His events have increasingly taken on the trappings and air of the presidency, with the speech — coming a full 12 days before he takes over at the White House — a particularly showy move. Presidents-elect typically stick to naming administration appointments and otherwise staying in the background during the transition period between Election Day and Inauguration Day, but Obama has clearly made the calculation that a nation anxious about its economic outlook and eager to bid farewell to the current president, George W. Bush, needs to hear from him differently and more frequently.

Indeed, the economic news is grim.

“A bad situation could become dramatically worse,” Obama said, painting a dire picture — including double-digit unemployment and $1 trillion in lost economic activity — that recalled the days of the Great Depression in the 1930s.

Consumers and companies are folding under the negative forces of a collapsed housing market, a global credit crunch and the worst financial crisis since the 1930s. The recession, which started in December 2007, already is the longest in a quarter-century.

A report due out the same day as Obama’s speech is expected to show that the number of newly laid-off people signing up for state unemployment insurance last week rose to 540,000, up from 492,000 in the previous week. The number of people continuing to draw jobless benefits is projected to stay near 4.5 million, demonstrating the troubles the unemployed are having in finding new jobs.

For all of 2008, employers probably slashed payrolls by at least 2.4 million. That’s based on economists’ forecasts for a net loss of 500,000 additional jobs in December, as well as the job losses previously reported. Some, however, think the number of jobs cut last month will be higher, around 600,000 or 700,000. The Labor Department will release that report Friday.

A day after the release of a stunning new estimate — that the federal budget deficit will reach an unprecedented $1.2 trillion this year, nearly three times last year’s record. Obama acknowledged some sympathy with those who “might be skeptical of this plan” because so much federal money has already been spent or committed in an attempt — largely unsuccessful so far — to get credit, the lifeblood of the American economy, flowing freely once again.

Such statements are coded to appeal to budget hawks in both parties, whom Obama wants to win over so that approval of a package draws wide, bipartisan support in the Democratic-led Congress.

To answer their concerns, he promised to allow funding only for what works. He also pledged a new level of transparency about where the money is going. A day earlier, he promised to tackle the out-of-control fiscal problem posed by Social Security and Medicare entitlement programs and named a special watchdog to clamp down on all federal programs.

Obama made broader arguments, too, saying that the private sector, typically the answer, cannot do what is needed now.

“At this particular moment, only government can provide the short-term boost necessary to lift us from a recession this deep and severe,” he said.

Obama’s transition team and Democratic congressional leaders are working daily to hammer out the still-evolving package, expected to total nearly $800 billion.
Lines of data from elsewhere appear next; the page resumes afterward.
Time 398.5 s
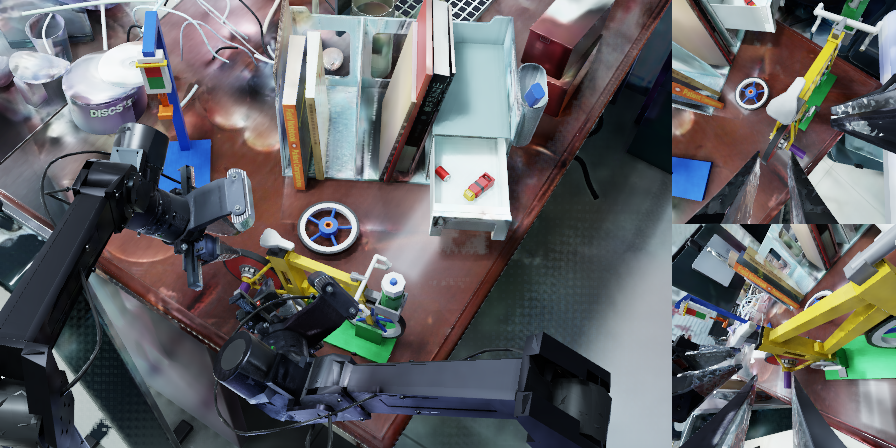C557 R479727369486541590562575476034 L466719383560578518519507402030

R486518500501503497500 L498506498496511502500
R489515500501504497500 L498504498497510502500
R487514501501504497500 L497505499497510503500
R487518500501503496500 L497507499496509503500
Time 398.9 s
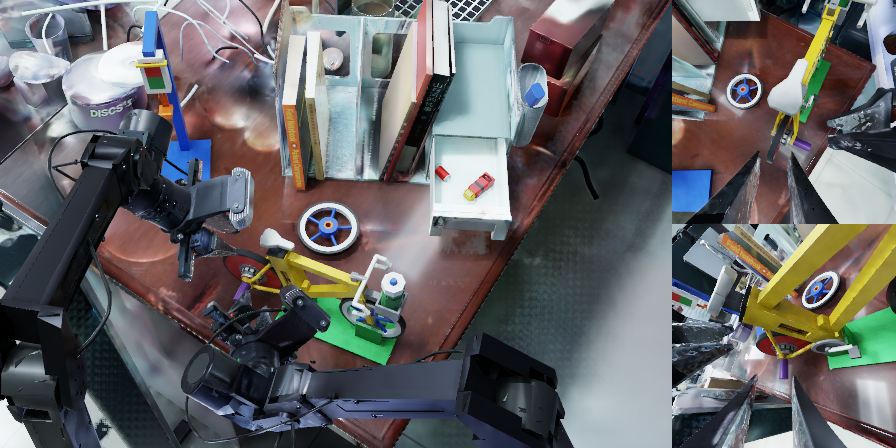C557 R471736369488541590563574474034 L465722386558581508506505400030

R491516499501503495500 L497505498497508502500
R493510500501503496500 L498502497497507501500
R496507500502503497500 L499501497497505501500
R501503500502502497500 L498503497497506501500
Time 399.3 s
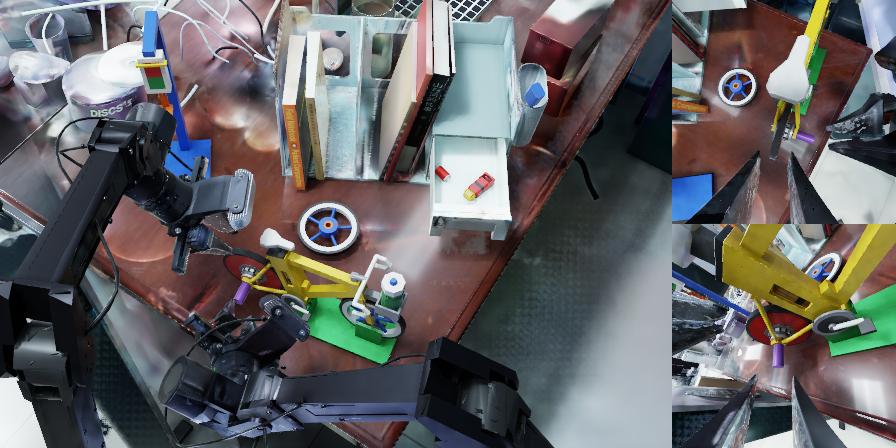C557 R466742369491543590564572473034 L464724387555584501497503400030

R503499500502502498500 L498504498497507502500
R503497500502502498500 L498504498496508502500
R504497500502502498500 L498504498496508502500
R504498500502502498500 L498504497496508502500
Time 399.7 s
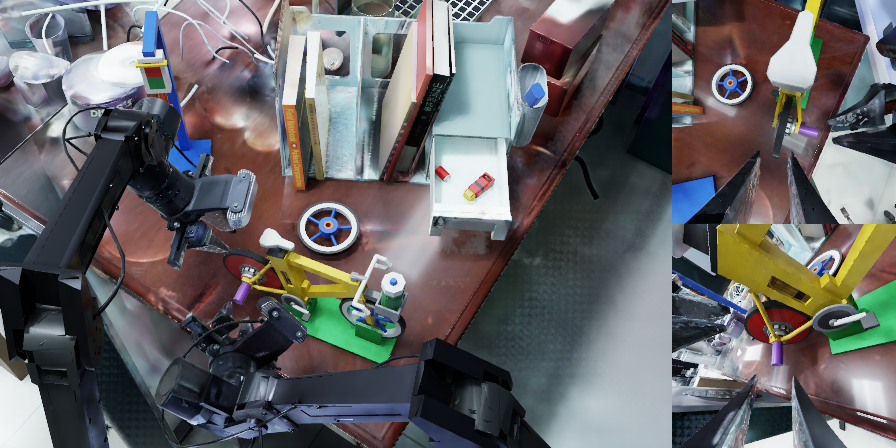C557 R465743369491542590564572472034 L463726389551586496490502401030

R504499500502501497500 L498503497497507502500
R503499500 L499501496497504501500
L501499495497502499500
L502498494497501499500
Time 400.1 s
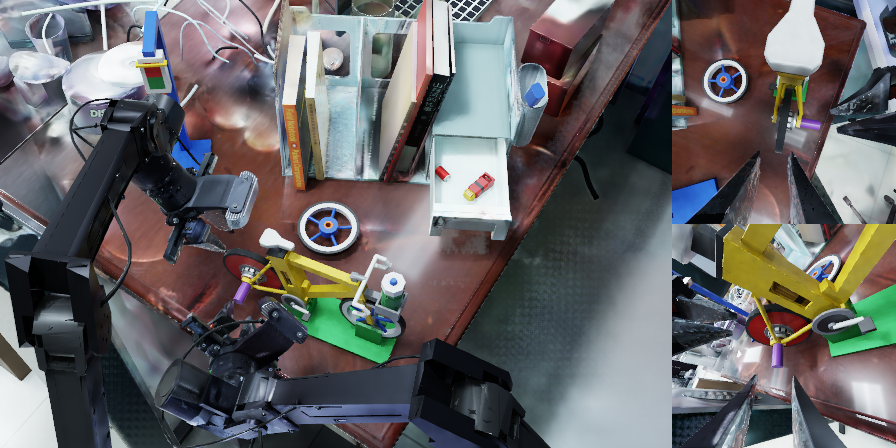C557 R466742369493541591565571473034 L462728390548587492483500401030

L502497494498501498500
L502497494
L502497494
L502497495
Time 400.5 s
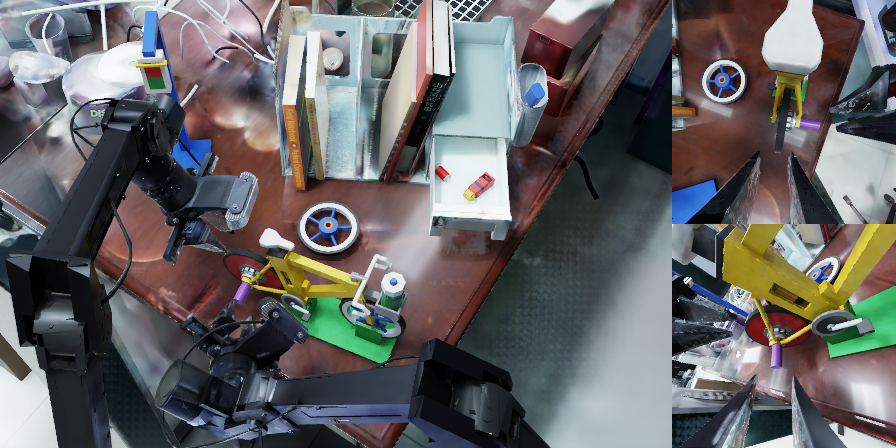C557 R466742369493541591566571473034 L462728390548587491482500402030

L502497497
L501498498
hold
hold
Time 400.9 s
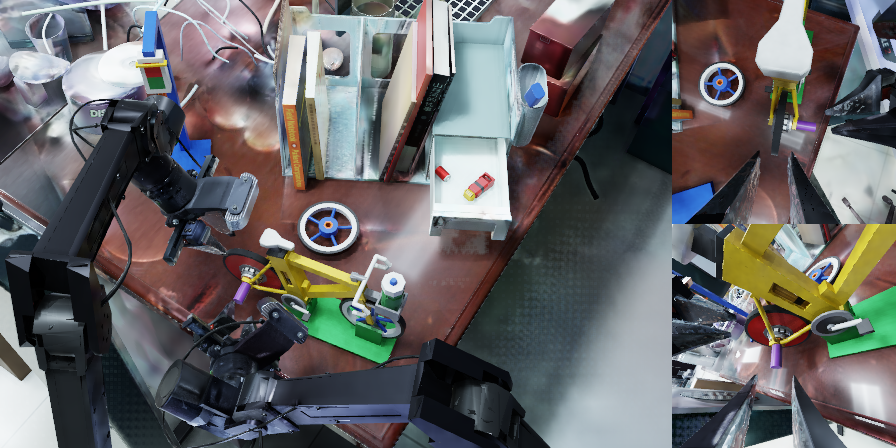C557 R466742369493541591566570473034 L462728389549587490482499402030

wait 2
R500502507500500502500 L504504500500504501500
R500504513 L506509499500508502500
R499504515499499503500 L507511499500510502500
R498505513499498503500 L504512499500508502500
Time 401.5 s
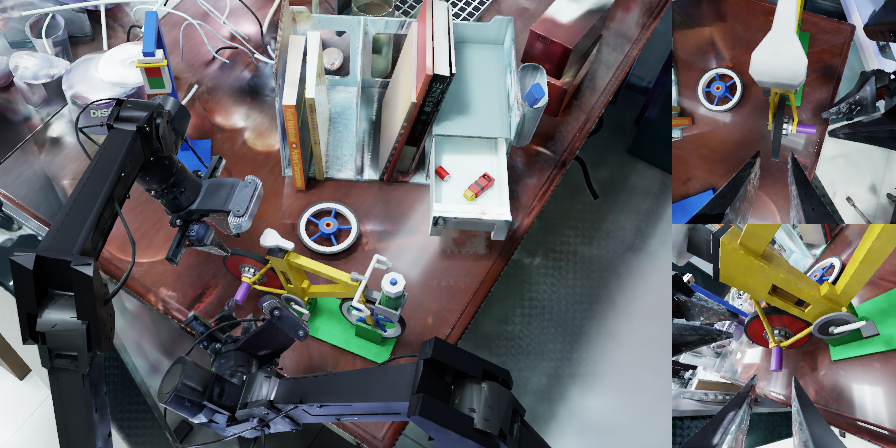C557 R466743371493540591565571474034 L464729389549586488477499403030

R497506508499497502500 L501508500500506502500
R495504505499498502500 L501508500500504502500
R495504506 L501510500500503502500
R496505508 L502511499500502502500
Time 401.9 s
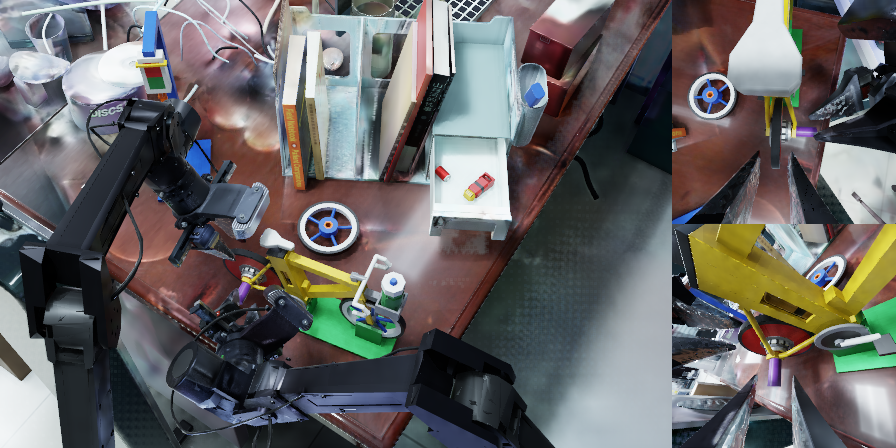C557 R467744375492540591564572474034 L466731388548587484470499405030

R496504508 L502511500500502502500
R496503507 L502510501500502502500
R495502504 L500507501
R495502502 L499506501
The initial hope had been to have a new stimulus package approved by Congress in time for Obama to sign it upon taking office on Jan. 20. That timeline has slipped considerably, into at least mid-February if not later.

The package is expected to include tax cuts for businesses and middle-class workers, money to help cash-starved states with Medicaid programs and other operating costs, and a huge share for infrastructure building, investments in energy efficiency and a rebuilding of the information technology system for health care. Much of the latter portions of the plan are aimed at what Obama likes to talk about as the need for “reinvestment” and not just “recovery.”

Obama also promised action to address the economy’s ills beyond the package, such as tackling the massive wave of home foreclosures many experts expect, preventing the failure of financial institutions, rewriting financial regulations and keeping accountable the “Wall Street wrongdoers” who engage in risky investing.